Friday the market got ugly. The S&P sold of more than 2% and the NDX dropped almost 3%. My take is that we have a strong selloff within a consolidation period. The market is trading right where it has been many, many times since the 3rd week in January. The sideways action of the last 2-3 weeks is basically a continuation of the sideways action over the last 2-3 months. As most traders are aware, markets act differently depending on their overall direction. Uptrends have different characteristics than downtrends which have different characteristics than sideways markets. So I decided to take a look at market performance following a strong selloff in a sideways market.

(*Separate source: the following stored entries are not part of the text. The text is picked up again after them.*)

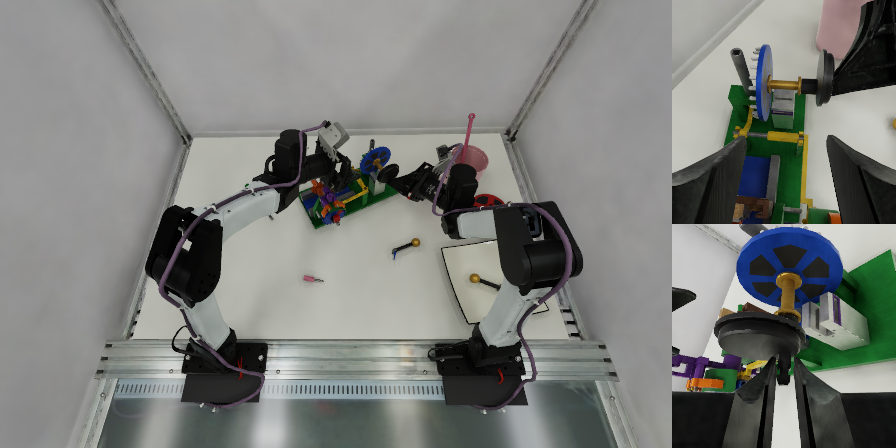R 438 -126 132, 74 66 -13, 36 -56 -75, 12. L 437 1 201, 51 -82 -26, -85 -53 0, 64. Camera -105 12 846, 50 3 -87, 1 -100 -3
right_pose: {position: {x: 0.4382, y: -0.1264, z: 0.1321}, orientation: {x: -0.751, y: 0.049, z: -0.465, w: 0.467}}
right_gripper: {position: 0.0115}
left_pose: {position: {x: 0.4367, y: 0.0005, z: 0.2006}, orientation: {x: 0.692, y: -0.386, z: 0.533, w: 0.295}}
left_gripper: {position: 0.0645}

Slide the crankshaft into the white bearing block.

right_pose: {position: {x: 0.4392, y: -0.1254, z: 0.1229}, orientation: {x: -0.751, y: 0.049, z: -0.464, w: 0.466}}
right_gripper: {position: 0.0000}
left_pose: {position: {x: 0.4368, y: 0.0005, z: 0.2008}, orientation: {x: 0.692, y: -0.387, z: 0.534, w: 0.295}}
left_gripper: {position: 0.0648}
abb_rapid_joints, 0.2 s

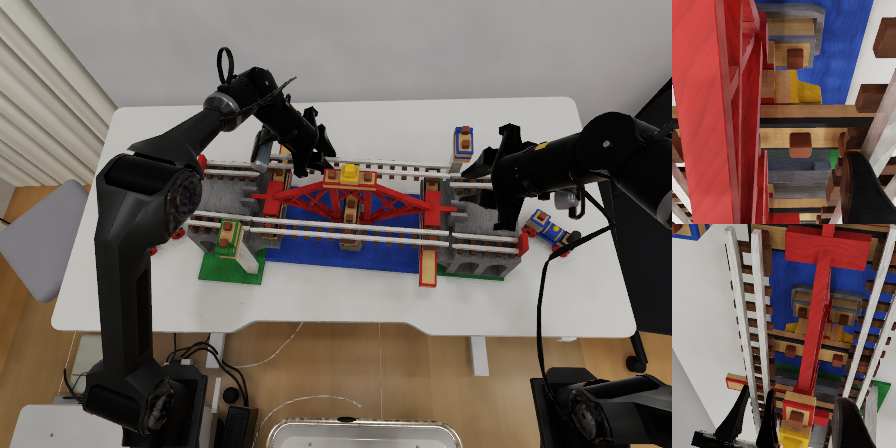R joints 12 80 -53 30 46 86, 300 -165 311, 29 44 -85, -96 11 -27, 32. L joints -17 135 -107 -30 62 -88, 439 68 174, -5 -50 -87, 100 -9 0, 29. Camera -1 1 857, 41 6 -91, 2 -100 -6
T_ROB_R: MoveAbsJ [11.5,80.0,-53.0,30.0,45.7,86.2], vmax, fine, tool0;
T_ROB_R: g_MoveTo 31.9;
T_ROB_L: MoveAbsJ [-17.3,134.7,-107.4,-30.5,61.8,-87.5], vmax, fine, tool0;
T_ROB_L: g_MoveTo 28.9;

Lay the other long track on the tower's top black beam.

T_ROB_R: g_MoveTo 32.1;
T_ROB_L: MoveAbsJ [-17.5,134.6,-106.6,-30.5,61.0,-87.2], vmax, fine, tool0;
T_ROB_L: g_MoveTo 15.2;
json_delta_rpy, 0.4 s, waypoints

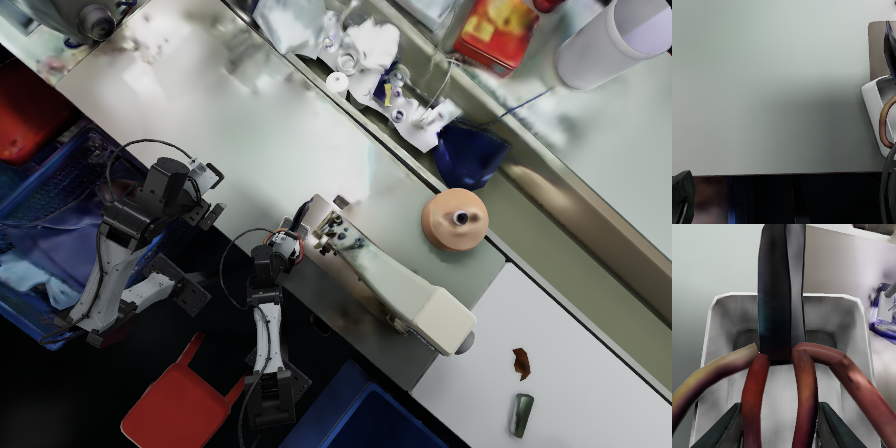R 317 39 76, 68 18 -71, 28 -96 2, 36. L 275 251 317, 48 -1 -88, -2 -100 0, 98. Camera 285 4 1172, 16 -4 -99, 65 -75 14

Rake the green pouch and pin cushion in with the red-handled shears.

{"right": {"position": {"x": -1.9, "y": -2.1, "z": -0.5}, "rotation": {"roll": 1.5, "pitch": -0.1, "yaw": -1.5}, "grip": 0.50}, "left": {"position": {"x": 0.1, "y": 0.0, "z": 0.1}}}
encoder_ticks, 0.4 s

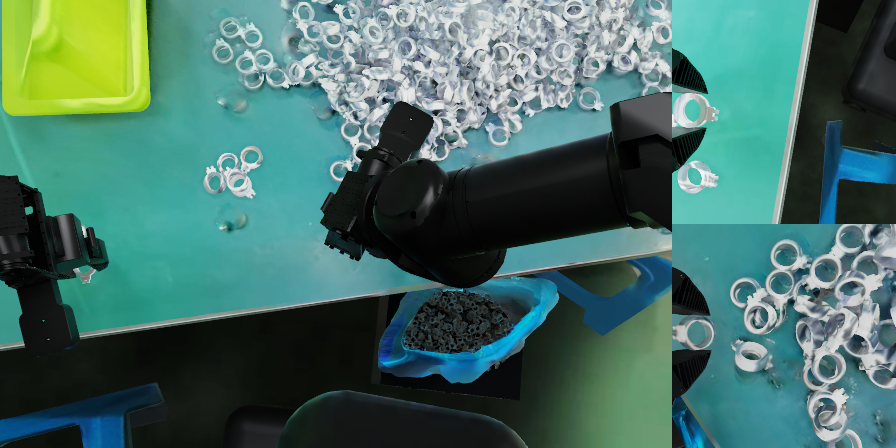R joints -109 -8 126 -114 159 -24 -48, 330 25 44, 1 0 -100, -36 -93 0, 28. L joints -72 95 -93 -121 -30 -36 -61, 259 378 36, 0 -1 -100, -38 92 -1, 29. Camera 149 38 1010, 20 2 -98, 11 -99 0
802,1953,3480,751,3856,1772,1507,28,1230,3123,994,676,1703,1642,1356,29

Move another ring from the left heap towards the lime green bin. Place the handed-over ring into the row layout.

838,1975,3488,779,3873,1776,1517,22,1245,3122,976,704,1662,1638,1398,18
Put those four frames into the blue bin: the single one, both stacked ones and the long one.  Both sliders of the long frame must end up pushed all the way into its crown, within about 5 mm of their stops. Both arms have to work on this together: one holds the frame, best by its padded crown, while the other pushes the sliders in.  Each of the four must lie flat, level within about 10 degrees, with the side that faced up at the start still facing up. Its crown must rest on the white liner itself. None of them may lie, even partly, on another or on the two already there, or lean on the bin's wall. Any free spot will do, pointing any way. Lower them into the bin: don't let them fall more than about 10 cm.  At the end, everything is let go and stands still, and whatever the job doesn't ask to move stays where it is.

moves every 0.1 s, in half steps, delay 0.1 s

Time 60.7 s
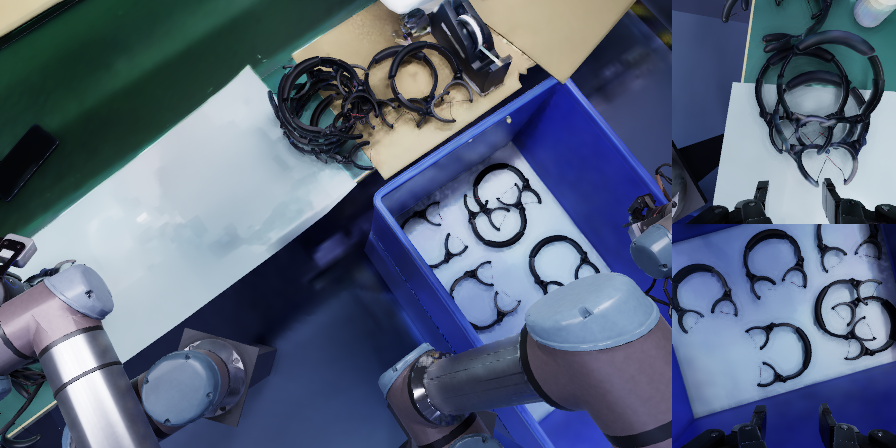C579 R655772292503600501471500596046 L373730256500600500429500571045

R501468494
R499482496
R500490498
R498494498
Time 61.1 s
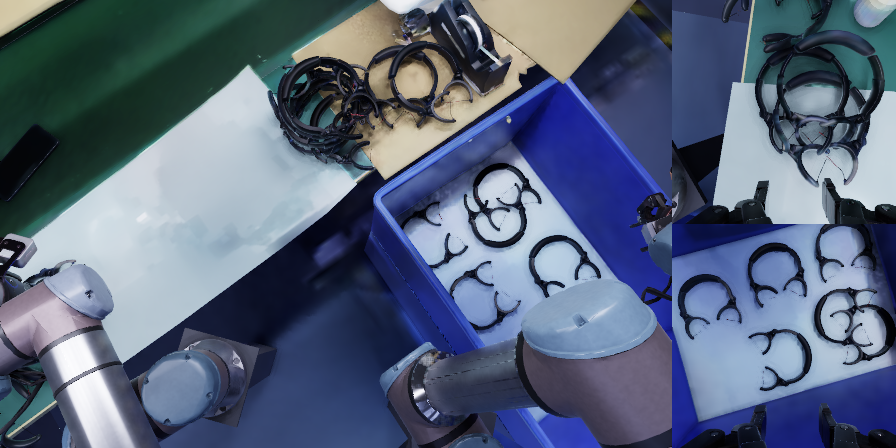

First I tested the S&P 500 under the following conditions:
1) Dropped at least 2% today.
2) Did not make a 10-day closing low. (Suggesting no breakdown.)
3) 14-period ADX is less than 20. (Suggesting congestion.)
Buying when these conditions occurred and selling “X” days later produced the following results looking back to 1960:
Negative expectations and very low % profitable. Quite negative on a small sample size even as far out as 4 weeks. For those that would like to take a closer look, here are the dates: 6/23/70,12/02/74, 1/7/81, 4/14/88, 5/14/99, 2/9/00, 1/5/01, 10/29/01, 9/12/02, 11/1/07, 12/11/07, 4/11/08.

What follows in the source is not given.